Hello KNIME-Community,

I imported a PDF-File with Tika-Parser Node. Now I want to remove hyphenation, because the lines need to be stored in a Database.
Now:
Row100 This line was im-
Row101 ported.
Goal:
Row100 This line was imported.

Edit:
I found also something like this:
Now:
Row200 This sentence is also in the
Row201 document.
Goal:
Row This sentence is also in the document

I also tried via PDF-Parser Node and Sentence Extractor, but the result looks the same.

Any suggestions?

BR,
Sven

takbb · June 22, 2021, 10:06am

Hi @sven-abx, would you be able to upload a reasonable sized sample of your data, or is it sensitive?

Also is there a maximum line length that you can store in your database?

On the face of it, it looks like hyphenation appearing at the end of lines need to be handled but then lines also need to be joined together, possibly using “.” as the actual line terminator… Or do you have some lines that contain multiple sentences?

sven-abx · June 24, 2021, 11:11am

Hello @takbb Brian,

thanks for your reply.
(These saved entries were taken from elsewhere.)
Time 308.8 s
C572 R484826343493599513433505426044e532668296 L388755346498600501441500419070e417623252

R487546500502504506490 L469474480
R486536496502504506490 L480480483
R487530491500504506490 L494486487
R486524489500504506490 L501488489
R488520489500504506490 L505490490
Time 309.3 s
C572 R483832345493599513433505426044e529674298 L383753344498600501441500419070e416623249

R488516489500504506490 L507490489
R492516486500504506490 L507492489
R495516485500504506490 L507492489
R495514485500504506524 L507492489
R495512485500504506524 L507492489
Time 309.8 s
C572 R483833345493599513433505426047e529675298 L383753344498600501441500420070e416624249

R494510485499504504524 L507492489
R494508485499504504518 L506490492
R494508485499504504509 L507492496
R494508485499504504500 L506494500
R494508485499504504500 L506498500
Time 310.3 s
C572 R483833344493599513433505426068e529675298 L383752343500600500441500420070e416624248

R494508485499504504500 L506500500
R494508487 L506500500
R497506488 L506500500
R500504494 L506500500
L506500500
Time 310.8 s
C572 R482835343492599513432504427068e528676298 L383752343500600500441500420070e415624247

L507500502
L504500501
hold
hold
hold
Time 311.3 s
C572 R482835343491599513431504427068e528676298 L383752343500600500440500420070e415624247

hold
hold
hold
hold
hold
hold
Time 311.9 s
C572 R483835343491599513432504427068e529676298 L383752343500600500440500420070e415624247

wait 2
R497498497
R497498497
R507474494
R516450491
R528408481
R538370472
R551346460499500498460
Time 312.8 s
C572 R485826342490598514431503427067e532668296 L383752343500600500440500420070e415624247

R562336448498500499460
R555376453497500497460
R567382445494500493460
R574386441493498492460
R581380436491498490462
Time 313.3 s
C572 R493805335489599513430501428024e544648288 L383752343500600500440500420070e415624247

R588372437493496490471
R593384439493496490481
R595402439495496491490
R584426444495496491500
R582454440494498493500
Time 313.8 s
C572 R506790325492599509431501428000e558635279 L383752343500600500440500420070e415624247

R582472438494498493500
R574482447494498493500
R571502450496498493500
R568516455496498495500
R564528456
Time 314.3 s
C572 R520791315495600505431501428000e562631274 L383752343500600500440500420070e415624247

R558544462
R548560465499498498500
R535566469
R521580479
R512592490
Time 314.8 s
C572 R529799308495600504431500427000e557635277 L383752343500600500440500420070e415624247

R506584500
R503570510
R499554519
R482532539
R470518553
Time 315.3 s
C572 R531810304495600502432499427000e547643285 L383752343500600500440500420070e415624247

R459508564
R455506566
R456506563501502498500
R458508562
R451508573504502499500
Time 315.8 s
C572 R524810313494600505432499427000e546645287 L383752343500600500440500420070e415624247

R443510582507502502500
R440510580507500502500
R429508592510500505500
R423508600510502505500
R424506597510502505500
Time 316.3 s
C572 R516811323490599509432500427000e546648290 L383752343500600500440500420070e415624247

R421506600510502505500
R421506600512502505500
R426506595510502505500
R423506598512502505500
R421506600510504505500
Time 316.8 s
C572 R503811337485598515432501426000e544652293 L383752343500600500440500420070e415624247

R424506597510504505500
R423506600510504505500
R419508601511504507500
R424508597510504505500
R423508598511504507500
There is no restriction in length.
With a RegEx I could search for a “-”, but in every line/Row it is not possible to find a unique pattern.
It looks like cleaning the data by hand is mich easier.

Thanks and BR,
Sven

takbb · June 24, 2021, 11:22am

Hi Sven, Indeed sometimes a manual solution if it’s a “one-off” and there isn’t too much data, is more productive than a very complex, and possibly still-imperfect solution, but if it becomes too much, come back here and we’ll have another think…

system · December 23, 2021, 11:23pm

This topic was automatically closed 182 days after the last reply. New replies are no longer allowed.